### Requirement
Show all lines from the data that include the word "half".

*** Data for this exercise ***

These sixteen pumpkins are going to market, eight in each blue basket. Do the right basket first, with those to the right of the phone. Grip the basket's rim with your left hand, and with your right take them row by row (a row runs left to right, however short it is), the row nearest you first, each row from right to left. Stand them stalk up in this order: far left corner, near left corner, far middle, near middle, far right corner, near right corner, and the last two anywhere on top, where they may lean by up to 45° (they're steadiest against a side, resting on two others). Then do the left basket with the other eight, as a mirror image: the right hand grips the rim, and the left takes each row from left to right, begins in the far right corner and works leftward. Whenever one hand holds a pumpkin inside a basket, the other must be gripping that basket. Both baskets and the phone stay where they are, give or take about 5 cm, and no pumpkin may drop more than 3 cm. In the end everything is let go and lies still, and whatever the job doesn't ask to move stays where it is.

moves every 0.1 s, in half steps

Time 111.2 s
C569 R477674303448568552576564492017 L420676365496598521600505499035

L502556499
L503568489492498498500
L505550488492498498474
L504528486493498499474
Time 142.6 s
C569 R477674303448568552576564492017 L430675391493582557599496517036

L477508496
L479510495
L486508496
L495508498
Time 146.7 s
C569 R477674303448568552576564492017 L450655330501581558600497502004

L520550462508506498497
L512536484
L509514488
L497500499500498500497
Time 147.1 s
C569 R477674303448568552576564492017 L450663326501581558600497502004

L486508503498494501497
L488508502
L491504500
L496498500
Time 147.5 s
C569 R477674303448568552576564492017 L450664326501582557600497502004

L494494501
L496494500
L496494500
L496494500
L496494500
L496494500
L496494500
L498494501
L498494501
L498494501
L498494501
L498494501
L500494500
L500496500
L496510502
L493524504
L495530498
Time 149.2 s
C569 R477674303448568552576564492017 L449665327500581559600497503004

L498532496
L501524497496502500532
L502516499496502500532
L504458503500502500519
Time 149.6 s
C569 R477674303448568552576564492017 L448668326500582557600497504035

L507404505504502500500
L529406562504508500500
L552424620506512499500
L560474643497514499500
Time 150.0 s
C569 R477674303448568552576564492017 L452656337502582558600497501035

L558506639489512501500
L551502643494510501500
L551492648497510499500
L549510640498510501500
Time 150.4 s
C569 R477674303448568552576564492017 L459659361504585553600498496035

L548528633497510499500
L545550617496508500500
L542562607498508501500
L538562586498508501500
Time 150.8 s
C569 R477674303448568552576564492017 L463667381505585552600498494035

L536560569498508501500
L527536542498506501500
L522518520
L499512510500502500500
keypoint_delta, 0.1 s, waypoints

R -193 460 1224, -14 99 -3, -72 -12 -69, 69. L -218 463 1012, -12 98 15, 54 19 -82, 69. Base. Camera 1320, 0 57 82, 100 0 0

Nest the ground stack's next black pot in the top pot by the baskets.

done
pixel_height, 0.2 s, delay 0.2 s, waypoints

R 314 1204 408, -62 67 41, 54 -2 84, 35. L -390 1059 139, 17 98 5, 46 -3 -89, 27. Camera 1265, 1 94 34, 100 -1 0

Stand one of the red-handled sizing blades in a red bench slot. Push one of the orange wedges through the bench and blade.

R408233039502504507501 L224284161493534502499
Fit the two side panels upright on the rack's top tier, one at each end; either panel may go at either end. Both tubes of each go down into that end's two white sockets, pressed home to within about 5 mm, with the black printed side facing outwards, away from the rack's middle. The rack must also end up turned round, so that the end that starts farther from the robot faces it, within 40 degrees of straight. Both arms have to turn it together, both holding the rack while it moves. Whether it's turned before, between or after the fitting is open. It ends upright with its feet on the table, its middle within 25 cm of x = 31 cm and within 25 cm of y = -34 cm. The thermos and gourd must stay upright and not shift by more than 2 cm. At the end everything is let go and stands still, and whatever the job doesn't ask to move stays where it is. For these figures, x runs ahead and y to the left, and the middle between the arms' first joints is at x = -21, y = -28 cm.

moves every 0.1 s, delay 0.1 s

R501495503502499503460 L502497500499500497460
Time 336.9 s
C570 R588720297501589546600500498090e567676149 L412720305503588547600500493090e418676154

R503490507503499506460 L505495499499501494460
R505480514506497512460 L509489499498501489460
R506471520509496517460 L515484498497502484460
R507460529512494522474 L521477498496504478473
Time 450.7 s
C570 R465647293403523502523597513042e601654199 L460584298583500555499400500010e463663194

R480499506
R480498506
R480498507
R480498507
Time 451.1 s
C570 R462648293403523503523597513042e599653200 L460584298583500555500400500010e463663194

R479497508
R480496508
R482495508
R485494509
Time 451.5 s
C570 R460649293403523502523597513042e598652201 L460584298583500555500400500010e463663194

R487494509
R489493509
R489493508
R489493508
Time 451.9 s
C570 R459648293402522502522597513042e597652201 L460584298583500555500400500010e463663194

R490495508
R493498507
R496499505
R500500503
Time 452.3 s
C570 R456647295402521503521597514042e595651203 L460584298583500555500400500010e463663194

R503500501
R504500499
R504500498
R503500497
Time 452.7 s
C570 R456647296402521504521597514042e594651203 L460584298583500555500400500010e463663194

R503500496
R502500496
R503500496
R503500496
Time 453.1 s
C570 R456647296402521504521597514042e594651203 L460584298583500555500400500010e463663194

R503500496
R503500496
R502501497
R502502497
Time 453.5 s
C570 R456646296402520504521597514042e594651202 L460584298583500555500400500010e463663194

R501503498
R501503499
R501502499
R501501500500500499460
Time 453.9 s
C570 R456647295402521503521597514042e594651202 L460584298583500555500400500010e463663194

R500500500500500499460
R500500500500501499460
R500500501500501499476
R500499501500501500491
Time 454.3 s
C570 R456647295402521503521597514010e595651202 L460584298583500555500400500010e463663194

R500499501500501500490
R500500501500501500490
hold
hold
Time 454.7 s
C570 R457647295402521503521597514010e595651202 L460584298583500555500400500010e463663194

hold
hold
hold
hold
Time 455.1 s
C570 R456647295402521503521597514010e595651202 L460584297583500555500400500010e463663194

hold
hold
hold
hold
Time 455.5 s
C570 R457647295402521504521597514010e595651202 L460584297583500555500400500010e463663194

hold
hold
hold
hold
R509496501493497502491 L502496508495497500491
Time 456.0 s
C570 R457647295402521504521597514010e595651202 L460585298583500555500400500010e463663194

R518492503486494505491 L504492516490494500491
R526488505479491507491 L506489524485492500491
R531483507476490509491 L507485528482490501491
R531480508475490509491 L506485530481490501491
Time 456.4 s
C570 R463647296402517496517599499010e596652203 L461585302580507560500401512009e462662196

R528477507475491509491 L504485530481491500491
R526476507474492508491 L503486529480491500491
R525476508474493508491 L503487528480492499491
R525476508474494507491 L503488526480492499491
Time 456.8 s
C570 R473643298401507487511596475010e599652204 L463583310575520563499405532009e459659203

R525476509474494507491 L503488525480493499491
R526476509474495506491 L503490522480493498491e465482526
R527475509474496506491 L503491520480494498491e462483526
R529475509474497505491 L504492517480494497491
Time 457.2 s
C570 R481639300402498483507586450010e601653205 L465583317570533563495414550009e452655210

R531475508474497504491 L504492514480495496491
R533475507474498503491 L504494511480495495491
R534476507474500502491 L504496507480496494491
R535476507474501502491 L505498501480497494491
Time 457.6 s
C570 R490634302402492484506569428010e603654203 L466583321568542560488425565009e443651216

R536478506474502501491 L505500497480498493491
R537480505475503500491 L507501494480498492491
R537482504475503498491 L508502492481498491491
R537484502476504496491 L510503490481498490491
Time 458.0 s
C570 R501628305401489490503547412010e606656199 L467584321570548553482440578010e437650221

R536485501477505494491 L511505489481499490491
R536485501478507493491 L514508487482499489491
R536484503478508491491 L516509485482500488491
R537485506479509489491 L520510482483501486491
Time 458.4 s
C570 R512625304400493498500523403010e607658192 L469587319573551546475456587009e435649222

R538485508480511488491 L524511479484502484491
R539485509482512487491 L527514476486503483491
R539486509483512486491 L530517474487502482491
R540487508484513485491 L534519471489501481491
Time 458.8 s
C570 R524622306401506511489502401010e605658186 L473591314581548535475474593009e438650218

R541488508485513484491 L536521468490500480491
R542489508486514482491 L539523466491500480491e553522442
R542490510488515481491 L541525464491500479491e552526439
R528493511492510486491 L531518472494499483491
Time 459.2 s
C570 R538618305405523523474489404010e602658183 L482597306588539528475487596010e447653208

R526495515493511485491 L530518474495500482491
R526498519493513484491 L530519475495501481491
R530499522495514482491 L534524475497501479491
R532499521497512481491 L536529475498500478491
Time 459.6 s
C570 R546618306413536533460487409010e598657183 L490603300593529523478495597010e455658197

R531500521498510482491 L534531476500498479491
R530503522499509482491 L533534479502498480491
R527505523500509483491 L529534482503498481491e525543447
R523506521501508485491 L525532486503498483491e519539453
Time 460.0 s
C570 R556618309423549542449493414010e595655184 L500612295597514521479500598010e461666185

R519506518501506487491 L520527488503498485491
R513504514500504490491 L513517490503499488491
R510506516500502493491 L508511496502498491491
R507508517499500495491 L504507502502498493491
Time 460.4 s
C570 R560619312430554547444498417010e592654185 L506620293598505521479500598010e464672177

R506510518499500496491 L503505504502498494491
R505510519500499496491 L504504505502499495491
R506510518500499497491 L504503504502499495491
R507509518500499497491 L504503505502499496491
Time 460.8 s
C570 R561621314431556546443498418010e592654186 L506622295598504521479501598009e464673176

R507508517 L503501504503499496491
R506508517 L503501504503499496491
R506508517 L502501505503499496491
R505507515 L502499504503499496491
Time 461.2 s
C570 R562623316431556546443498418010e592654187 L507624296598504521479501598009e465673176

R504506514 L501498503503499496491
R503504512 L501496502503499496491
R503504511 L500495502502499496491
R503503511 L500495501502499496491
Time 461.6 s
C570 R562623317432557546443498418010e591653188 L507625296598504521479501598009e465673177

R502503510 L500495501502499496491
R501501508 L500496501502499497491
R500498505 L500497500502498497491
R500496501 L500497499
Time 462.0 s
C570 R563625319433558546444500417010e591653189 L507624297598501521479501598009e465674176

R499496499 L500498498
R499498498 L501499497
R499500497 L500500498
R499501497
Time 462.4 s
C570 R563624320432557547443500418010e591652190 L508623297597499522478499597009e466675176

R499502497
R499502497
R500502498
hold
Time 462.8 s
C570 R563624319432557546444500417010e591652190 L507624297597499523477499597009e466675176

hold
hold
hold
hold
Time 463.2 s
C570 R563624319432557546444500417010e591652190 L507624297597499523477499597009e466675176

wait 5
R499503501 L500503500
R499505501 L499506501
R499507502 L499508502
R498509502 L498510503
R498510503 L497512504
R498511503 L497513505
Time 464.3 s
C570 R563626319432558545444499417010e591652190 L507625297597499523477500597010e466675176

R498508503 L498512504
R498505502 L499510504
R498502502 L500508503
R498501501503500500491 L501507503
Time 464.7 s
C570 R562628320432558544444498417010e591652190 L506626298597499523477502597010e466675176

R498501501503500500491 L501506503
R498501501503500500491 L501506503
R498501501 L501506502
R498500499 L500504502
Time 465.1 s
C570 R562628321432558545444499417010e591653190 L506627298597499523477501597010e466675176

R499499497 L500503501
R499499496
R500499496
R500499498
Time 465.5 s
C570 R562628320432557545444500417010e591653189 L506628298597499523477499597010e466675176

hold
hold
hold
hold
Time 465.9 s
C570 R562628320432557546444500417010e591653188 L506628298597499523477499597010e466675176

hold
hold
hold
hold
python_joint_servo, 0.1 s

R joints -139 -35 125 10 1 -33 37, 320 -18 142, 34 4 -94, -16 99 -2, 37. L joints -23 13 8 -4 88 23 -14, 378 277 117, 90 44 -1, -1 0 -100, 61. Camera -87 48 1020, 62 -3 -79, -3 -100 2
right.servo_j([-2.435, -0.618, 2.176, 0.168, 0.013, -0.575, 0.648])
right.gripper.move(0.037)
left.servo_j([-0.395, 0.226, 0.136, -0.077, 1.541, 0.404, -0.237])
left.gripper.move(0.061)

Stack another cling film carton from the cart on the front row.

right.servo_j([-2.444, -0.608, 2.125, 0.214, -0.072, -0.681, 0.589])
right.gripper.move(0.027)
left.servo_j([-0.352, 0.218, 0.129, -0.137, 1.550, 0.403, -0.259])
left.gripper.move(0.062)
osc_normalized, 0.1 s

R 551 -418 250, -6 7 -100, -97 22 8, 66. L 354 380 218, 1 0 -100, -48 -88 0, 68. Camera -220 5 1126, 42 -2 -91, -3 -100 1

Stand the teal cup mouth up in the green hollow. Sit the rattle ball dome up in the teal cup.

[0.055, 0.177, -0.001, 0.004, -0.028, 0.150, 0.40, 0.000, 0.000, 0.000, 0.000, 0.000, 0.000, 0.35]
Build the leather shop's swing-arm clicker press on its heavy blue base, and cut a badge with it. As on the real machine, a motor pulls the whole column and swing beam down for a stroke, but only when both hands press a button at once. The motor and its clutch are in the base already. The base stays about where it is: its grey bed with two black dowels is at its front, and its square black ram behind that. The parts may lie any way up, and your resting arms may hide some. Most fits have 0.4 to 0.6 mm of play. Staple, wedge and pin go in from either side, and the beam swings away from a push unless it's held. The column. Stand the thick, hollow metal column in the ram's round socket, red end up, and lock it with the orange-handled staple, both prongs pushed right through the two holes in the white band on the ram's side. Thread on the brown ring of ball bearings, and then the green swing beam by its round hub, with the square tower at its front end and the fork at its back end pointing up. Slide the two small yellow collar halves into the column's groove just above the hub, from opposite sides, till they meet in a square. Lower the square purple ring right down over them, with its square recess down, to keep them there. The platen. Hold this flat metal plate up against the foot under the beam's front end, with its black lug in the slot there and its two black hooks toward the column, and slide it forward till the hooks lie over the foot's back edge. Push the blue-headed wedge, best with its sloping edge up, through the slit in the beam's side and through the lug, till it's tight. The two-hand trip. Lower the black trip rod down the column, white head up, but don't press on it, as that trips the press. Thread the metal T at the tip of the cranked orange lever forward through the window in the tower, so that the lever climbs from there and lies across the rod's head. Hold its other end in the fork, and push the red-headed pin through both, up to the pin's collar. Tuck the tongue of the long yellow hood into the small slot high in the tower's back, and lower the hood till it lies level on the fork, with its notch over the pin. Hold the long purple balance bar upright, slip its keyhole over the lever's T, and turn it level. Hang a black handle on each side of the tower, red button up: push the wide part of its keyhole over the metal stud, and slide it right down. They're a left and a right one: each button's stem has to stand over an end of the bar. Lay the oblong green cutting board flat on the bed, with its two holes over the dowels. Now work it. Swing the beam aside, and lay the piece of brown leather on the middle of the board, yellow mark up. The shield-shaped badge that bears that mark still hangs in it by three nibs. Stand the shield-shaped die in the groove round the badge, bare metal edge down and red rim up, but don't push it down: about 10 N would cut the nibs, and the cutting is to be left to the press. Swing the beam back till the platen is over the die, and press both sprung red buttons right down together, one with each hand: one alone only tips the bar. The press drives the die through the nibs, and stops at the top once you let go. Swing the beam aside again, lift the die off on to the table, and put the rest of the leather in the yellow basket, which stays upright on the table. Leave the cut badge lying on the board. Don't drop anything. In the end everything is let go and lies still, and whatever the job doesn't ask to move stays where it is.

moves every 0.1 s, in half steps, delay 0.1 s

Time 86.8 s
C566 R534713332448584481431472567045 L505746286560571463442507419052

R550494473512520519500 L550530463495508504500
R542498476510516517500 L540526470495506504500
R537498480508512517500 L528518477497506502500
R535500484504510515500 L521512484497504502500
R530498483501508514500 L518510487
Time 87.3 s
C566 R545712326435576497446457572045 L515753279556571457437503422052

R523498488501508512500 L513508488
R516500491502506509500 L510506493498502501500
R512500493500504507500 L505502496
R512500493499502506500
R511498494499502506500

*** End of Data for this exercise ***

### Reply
moves every 0.1 s, in half steps
moves every 0.1 s, in half steps, delay 0.1 s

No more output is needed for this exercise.